Turcot syndrome is a genetic disorder clinically comprised of an association of primary neuroepithelial tumors of the central nervous system with familial adenomatous polyposis coli (APC) or hereditary nonpolyposis colorectal cancer. This article describes the pathogenesis and diagnosis of this syndrome. The management of patients with Turcot syndrome takes into consideration both the CNS lesions and colorectal lesions. Early detection of brain tumors in patients with familial adenomatous polyposis coli might improve outcome. Therefore, surveillance for brain tumors is considered worthwhile in these patients.

Key points • Turcot syndrome is an association of primary neuroepithelial tumors of the central nervous system with familial adenomatous polyposis coli or hereditary nonpolyposis colorectal cancer. • Turcot syndrome is a genetic disorder associated with mutations of 2 germline genes in each individual. • An important differential diagnosis is metastatic brain tumor in cases with colorectal carcinoma. • Early detection of brain tumors in patients with familial adenomatous polyposis coli might improve outcome. • Prognosis in advanced cases is poor, and death is usually due to malignant brain tumor, but some patients die due to colorectal malignancy. • An understanding (and classification) of the disease at the genetic level is likely to lead to the most impactful advances in its management.
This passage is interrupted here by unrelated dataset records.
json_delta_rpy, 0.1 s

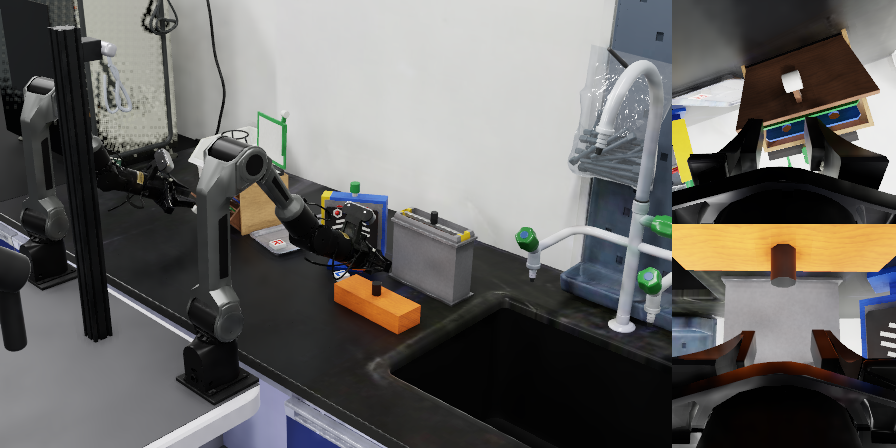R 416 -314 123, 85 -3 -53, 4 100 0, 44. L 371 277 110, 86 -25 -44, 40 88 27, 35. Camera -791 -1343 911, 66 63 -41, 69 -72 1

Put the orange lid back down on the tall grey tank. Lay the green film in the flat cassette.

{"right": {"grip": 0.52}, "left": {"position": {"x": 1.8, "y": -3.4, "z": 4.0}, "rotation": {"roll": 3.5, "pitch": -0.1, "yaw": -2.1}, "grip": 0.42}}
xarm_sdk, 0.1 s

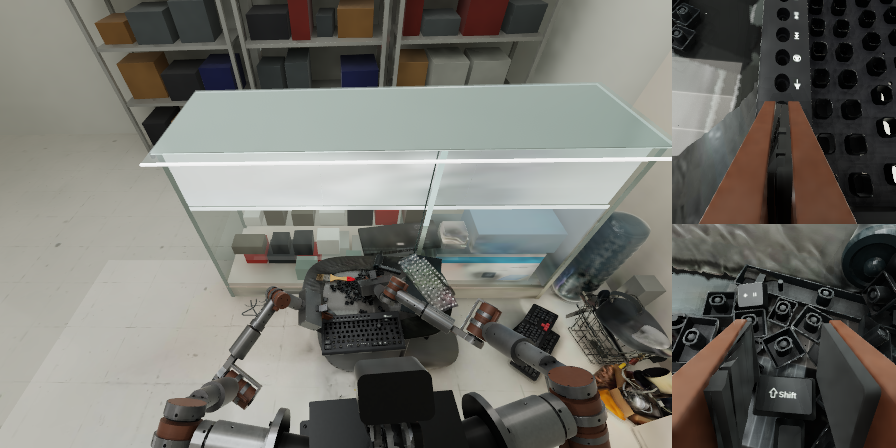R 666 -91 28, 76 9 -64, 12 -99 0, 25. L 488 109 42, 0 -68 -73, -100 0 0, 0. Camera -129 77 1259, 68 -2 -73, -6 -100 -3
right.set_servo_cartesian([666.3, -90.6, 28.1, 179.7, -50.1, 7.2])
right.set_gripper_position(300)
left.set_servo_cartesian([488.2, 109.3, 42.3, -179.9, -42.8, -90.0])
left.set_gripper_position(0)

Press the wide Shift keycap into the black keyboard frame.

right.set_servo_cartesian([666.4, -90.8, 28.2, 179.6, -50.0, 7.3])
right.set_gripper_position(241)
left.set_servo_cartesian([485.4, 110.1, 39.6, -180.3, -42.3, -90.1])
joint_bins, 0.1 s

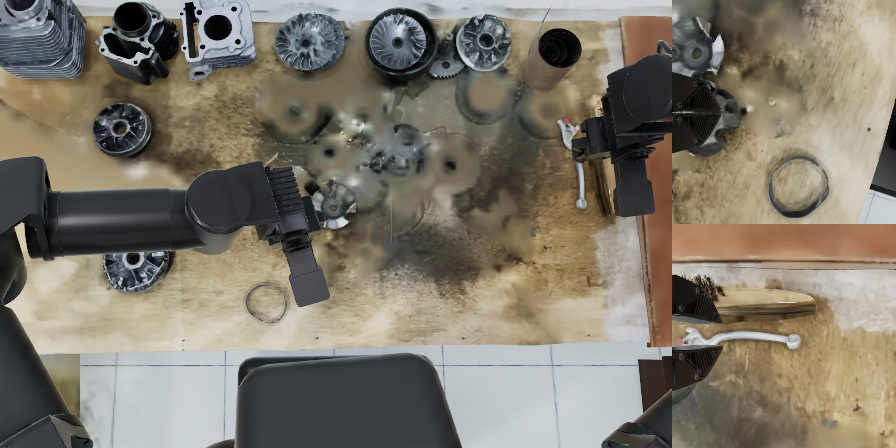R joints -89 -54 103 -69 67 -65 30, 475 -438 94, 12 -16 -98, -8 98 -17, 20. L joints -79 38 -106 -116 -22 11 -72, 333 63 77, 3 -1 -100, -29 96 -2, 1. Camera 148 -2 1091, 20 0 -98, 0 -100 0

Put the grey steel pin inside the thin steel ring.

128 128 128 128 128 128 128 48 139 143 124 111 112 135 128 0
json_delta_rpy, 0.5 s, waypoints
Historical note and terminology

Turcot syndrome has been described as the association of primary malignant tumors of the CNS with adenomatous polyposis coli. The first case of polyposis coli associated with a medulloblastoma, as well as thyroid carcinoma, was described in a case report in 1949 (Crail 1949). In 1959, Turcot described 2 teenaged siblings with multiple adenomatous polypi of the colon that developed into adenocarcinoma and malignant CNS tumors, medulloblastoma involving the spinal cord in 1 sibling and glioblastoma multiforme in the other (Turcot et al 1959). The gene for adenomatous polyposis coli was mapped and cloned in 1991 (Groden et al 1991; Nishisho et al 1991). Familial adenomatous polyposis coli, Turcot syndrome, Gardner syndrome, and a few other syndromes were later considered to be associated with mutations in adenomatous polyposis coli gene. Another type of germline genetic defect, the mutation of a mismatch repair gene usually found in hereditary nonpolyposis colorectal cancer, also known as Lynch syndrome, was demonstrated in 1995 in the family originally described by Turcot (Hamilton et al 1995). Controversy persists regarding the mode of inheritance and whether Turcot syndrome constitutes a distinct genetic disorder. One common feature of these syndromes is association with inheritance of germline mutations in the DNA mismatch repair genes. It is now proposed that inheritance of 2 mismatch repair mutations in an individual along with the unique tumor spectrum should be defined separately from Lynch syndrome I and II, or the subtypes Turcot and Muir-Torre and termed Lynch III, to identify individuals with constitutively compromised mismatch repair associated with biallelic mutations (Felton et al 2007). Turcot syndrome overlaps with “constitutional mismatch repair deficiency (CMMRD) syndrome”, a genetic disorder that results from biallelic germline mutations in 1 of the 4 MMR genes -- MLH1, MSH2, MSH6 or PMS2 – and manifests in childhood with a broad spectrum of cancer including mainly hematological, brain, and intestinal tract tumors. It includes cases of Lynch syndrome, and it is likely that the original 2 cases described by Turcot in 1959 were the first cases of CMMRD and many cases described subsequently as Turcot syndrome should retrospectively be considered CMMRD patients (Wimmer et al 2014).

At least 180 cases resembling Turcot syndrome have been reported in the literature to date. In some cases, the histological confirmation of the lesions is not available. Some of the case reports also include reviews of previously reported cases (Schroder et al 1983; Jarvis et al 1988; Jamjoom et al 1989; Zink et al 1992; Cervoni et al 1995; Hamada et al 1998; Tomaras et al 1998). Several classification systems have been proposed. Lewis proposed 3 groups (Lewis et al 1983): (1) Cases in which siblings are affected and there is family history of brain tumors (2) Cases in which 2 or more generations in a family presented with polyposis of the colon (3) Isolated nonfamilial cases

A classification of glioma-polyposis syndrome based on a review of 127 cases is as follows (Itoh et al 1993): (1) Cases of Turcot syndrome that had characteristic colonic and brain manifestations (2) Cases of familial adenomatous polyposis coli associated with glioma (3) Suspicious cases of glioma polyposis (4) Cases other than glioma-polyposis syndrome.

A simple classification based on molecular evidence and genetic background divides Turcot into 2 entities (Sunahara and Nakagawara 2000): (1) True Turcot syndrome (autosomal recessive). Intestinal polyps are large, fewer in number than 100, and are apt to undergo a malignant change. Associated brain tumor is usually a glioblastoma or an astrocytoma. Mismatch repair genes might be involved. (2) Familial adenomatous polyposis-associated type (autosomal dominant). There is a predisposition to development of medulloblastoma.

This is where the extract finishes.